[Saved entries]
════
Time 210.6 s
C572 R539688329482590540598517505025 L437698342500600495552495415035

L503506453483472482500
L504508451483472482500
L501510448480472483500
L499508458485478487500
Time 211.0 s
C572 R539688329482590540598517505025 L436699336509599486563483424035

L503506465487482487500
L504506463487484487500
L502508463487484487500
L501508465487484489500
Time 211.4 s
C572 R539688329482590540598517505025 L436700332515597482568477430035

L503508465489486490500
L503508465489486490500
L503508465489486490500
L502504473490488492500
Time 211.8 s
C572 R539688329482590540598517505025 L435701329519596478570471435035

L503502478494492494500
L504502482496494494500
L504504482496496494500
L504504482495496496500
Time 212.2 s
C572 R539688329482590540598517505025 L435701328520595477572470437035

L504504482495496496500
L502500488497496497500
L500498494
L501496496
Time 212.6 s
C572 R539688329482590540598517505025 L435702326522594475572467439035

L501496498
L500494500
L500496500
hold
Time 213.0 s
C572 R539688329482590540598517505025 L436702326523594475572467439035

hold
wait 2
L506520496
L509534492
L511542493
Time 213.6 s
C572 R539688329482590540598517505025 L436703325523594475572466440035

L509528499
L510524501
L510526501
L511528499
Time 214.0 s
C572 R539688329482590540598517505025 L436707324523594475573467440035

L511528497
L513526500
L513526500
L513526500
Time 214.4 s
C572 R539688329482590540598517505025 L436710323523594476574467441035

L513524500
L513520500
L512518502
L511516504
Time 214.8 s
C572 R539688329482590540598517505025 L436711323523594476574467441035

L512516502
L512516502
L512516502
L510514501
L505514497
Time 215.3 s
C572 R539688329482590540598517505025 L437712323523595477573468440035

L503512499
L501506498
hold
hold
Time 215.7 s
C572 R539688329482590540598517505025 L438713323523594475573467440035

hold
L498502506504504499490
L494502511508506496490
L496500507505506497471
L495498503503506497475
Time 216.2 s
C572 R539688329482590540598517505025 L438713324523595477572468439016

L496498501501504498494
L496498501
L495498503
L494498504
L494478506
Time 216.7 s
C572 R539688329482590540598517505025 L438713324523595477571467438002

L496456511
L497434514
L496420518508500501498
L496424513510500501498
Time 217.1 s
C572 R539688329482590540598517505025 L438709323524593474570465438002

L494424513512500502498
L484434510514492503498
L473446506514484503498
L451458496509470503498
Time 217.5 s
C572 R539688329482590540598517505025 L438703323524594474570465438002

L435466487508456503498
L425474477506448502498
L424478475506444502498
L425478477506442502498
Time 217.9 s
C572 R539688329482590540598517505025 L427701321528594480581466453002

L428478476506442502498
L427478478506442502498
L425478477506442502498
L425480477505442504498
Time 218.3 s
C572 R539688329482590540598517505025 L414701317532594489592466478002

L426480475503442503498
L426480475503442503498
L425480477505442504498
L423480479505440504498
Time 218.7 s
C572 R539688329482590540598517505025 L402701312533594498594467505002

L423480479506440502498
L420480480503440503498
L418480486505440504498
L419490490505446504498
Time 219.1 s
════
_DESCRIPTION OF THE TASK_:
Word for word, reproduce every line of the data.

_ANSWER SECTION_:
Time 210.6 s
C572 R539688329482590540598517505025 L437698342500600495552495415035

L503506453483472482500
L504508451483472482500
L501510448480472483500
L499508458485478487500
Time 211.0 s
C572 R539688329482590540598517505025 L436699336509599486563483424035

L503506465487482487500
L504506463487484487500
L502508463487484487500
L501508465487484489500
Time 211.4 s
C572 R539688329482590540598517505025 L436700332515597482568477430035

L503508465489486490500
L503508465489486490500
L503508465489486490500
L502504473490488492500
Time 211.8 s
C572 R539688329482590540598517505025 L435701329519596478570471435035

L503502478494492494500
L504502482496494494500
L504504482496496494500
L504504482495496496500
Time 212.2 s
C572 R539688329482590540598517505025 L435701328520595477572470437035

L504504482495496496500
L502500488497496497500
L500498494
L501496496
Time 212.6 s
C572 R539688329482590540598517505025 L435702326522594475572467439035

L501496498
L500494500
L500496500
hold
Time 213.0 s
C572 R539688329482590540598517505025 L436702326523594475572467439035

hold
wait 2
L506520496
L509534492
L511542493
Time 213.6 s
C572 R539688329482590540598517505025 L436703325523594475572466440035

L509528499
L510524501
L510526501
L511528499
Time 214.0 s
C572 R539688329482590540598517505025 L436707324523594475573467440035

L511528497
L513526500
L513526500
L513526500
Time 214.4 s
C572 R539688329482590540598517505025 L436710323523594476574467441035

L513524500
L513520500
L512518502
L511516504
Time 214.8 s
C572 R539688329482590540598517505025 L436711323523594476574467441035

L512516502
L512516502
L512516502
L510514501
L505514497
Time 215.3 s
C572 R539688329482590540598517505025 L437712323523595477573468440035

L503512499
L501506498
hold
hold
Time 215.7 s
C572 R539688329482590540598517505025 L438713323523594475573467440035

hold
L498502506504504499490
L494502511508506496490
L496500507505506497471
L495498503503506497475
Time 216.2 s
C572 R539688329482590540598517505025 L438713324523595477572468439016

L496498501501504498494
L496498501
L495498503
L494498504
L494478506
Time 216.7 s
C572 R539688329482590540598517505025 L438713324523595477571467438002

L496456511
L497434514
L496420518508500501498
L496424513510500501498
Time 217.1 s
C572 R539688329482590540598517505025 L438709323524593474570465438002

L494424513512500502498
L484434510514492503498
L473446506514484503498
L451458496509470503498
Time 217.5 s
C572 R539688329482590540598517505025 L438703323524594474570465438002

L435466487508456503498
L425474477506448502498
L424478475506444502498
L425478477506442502498
Time 217.9 s
C572 R539688329482590540598517505025 L427701321528594480581466453002

L428478476506442502498
L427478478506442502498
L425478477506442502498
L425480477505442504498
Time 218.3 s
C572 R539688329482590540598517505025 L414701317532594489592466478002

L426480475503442503498
L426480475503442503498
L425480477505442504498
L423480479505440504498
Time 218.7 s
C572 R539688329482590540598517505025 L402701312533594498594467505002

L423480479506440502498
L420480480503440503498
L418480486505440504498
L419490490505446504498
Time 219.1 s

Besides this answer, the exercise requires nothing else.